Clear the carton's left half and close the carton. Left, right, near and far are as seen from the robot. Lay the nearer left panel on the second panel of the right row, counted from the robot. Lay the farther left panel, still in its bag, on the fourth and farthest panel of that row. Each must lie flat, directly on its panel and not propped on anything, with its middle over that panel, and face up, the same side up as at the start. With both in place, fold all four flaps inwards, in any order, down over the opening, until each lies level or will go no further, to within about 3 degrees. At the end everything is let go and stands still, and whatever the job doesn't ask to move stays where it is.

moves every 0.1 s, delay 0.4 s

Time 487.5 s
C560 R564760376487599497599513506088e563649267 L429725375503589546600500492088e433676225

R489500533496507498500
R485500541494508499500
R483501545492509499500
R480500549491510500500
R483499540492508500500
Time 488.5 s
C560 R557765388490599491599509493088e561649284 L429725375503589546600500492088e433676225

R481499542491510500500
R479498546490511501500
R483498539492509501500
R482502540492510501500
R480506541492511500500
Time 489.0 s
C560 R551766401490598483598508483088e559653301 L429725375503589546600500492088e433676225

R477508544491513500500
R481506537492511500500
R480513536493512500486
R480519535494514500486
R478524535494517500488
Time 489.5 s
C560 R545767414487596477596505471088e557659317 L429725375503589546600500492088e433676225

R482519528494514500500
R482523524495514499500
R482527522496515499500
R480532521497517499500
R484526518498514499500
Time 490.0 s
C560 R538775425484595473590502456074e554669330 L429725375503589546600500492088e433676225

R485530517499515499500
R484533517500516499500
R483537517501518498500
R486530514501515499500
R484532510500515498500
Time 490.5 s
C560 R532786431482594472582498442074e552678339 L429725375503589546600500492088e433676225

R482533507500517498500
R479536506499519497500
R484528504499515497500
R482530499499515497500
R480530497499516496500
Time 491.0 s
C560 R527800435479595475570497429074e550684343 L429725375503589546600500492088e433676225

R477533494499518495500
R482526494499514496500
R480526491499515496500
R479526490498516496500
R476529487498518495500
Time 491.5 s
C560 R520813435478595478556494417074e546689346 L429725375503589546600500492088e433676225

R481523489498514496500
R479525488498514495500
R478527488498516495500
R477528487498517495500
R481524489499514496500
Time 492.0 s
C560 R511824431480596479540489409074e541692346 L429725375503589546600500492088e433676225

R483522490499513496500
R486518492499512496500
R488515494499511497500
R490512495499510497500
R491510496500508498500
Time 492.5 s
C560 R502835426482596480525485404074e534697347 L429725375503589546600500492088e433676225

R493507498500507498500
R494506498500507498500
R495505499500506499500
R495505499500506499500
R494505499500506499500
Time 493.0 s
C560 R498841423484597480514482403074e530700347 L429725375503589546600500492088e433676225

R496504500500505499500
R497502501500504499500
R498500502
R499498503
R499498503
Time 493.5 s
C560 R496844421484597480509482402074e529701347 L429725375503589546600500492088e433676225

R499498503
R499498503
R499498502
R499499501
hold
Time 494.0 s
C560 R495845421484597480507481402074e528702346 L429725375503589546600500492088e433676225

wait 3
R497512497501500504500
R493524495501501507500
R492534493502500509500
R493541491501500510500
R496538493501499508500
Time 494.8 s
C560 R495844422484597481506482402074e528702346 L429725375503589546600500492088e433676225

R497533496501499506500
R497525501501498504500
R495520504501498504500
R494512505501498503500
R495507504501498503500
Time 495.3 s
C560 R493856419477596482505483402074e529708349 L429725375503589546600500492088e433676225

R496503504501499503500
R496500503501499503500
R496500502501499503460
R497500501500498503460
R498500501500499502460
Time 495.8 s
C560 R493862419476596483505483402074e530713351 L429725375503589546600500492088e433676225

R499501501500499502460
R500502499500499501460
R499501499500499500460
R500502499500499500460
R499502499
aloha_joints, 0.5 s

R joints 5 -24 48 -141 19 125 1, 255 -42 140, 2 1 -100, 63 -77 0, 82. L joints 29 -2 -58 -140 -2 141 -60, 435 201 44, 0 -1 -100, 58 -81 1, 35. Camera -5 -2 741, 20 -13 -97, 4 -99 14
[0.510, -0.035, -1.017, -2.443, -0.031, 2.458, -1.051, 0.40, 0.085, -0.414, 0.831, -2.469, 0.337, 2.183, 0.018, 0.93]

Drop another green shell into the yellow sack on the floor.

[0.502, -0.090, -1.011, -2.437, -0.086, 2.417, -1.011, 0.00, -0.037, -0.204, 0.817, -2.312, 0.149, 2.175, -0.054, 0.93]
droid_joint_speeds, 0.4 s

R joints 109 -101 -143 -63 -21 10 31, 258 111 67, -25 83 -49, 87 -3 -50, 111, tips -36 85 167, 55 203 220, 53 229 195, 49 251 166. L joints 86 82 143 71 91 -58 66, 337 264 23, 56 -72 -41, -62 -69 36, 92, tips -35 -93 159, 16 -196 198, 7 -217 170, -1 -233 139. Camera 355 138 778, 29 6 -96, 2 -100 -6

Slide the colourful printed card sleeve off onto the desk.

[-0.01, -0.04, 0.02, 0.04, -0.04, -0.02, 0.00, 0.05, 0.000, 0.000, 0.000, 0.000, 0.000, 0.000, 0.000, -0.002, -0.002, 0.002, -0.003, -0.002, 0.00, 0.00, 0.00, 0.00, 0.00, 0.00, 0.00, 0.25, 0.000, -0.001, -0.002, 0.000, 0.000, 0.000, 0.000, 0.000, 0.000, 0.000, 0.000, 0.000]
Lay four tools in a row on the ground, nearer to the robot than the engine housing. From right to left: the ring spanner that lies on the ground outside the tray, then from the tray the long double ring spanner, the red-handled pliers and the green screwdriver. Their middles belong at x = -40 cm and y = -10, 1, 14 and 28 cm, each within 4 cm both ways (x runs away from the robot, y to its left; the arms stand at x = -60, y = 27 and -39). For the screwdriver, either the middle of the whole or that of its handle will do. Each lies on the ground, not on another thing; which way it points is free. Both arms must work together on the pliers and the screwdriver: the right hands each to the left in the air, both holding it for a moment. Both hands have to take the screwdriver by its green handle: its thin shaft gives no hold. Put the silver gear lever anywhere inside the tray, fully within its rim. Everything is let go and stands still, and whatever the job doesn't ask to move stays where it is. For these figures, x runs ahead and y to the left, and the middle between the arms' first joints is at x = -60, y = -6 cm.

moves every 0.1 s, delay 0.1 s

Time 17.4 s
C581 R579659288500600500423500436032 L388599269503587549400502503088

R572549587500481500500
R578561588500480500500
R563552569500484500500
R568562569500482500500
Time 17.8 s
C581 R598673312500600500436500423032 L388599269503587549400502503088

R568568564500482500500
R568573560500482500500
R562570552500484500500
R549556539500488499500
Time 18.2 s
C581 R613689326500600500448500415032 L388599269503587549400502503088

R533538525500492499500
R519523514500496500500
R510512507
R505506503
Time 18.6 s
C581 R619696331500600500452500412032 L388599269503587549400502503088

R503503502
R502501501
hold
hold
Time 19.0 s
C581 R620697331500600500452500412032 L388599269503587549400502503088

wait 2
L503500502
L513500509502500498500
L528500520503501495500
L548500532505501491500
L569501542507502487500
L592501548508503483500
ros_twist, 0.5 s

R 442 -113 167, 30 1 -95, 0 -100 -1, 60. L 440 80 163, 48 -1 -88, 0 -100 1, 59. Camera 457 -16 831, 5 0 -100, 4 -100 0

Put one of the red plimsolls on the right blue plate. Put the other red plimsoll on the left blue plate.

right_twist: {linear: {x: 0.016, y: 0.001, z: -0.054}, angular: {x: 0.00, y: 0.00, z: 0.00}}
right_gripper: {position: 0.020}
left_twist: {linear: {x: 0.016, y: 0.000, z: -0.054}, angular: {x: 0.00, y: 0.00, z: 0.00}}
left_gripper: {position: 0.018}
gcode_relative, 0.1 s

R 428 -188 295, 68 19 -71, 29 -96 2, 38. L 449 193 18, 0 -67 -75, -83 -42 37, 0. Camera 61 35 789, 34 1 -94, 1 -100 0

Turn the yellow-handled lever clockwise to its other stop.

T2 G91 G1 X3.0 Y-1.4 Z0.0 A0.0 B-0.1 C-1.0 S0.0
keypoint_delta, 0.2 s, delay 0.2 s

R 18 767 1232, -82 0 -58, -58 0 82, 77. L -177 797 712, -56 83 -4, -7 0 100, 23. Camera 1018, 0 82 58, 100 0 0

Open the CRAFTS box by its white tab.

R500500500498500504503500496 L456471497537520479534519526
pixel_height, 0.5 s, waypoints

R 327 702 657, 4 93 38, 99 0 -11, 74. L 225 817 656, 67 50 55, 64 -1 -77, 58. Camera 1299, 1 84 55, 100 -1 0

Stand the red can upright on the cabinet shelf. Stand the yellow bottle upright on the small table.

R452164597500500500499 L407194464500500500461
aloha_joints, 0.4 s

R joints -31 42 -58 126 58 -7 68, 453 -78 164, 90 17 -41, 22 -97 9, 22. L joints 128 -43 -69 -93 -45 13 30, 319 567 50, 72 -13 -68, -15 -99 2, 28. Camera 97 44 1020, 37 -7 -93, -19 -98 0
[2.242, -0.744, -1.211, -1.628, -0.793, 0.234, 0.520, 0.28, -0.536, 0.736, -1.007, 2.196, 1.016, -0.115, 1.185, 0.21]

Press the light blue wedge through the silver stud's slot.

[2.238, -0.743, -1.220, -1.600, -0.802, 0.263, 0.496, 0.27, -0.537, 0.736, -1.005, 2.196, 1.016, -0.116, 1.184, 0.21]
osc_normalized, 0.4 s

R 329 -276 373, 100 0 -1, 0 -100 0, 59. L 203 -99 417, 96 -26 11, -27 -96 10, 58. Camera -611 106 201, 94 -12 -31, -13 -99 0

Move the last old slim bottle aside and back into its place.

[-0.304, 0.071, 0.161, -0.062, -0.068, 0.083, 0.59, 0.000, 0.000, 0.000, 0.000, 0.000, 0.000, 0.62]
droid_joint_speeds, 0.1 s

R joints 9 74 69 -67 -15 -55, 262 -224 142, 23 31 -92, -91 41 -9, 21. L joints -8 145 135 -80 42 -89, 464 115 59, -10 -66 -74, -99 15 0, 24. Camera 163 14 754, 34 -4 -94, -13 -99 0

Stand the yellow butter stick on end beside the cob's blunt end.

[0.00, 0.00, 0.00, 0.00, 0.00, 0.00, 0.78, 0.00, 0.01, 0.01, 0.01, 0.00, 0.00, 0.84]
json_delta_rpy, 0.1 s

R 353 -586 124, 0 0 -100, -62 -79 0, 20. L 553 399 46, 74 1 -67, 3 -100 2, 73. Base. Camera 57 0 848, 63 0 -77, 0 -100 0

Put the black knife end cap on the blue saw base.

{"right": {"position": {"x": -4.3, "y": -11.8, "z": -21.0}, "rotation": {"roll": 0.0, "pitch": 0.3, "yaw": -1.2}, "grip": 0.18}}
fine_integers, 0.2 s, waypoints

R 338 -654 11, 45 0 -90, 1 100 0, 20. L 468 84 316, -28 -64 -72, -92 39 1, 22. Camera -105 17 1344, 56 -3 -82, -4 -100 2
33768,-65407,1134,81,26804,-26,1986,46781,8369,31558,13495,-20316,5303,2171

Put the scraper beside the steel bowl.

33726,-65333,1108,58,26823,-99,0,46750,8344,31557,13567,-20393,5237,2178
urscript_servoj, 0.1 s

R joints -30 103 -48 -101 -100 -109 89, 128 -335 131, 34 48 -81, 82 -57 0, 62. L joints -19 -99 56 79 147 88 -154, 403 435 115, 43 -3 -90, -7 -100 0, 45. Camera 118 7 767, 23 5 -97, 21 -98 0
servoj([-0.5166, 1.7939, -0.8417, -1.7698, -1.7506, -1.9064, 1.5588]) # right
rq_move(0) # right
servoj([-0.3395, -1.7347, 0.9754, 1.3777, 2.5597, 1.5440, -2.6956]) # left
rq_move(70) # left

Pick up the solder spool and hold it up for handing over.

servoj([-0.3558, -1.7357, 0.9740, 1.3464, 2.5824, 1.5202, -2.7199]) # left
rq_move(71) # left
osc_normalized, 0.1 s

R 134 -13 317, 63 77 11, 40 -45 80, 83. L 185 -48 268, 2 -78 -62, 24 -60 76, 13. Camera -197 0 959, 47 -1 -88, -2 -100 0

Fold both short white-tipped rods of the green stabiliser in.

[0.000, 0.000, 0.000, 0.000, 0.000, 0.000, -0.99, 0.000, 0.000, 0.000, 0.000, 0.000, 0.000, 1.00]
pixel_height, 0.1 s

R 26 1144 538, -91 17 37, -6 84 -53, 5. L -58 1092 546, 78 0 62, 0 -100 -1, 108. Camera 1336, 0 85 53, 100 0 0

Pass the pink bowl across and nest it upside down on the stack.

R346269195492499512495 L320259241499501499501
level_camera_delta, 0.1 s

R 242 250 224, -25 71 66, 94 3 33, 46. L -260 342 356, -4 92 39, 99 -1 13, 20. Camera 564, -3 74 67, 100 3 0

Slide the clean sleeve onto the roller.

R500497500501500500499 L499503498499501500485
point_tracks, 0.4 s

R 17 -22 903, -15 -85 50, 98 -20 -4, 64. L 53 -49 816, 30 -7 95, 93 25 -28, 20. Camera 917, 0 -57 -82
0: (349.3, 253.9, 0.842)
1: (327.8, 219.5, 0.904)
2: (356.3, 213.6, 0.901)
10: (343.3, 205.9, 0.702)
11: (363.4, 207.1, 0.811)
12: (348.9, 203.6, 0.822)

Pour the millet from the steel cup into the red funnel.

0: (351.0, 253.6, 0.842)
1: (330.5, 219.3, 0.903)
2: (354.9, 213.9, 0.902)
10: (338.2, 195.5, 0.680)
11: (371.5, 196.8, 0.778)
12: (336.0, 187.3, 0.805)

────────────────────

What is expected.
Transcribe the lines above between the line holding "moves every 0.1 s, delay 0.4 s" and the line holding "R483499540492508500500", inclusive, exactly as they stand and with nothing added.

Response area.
moves every 0.1 s, delay 0.4 s

Time 487.5 s
C560 R564760376487599497599513506088e563649267 L429725375503589546600500492088e433676225

R489500533496507498500
R485500541494508499500
R483501545492509499500
R480500549491510500500
R483499540492508500500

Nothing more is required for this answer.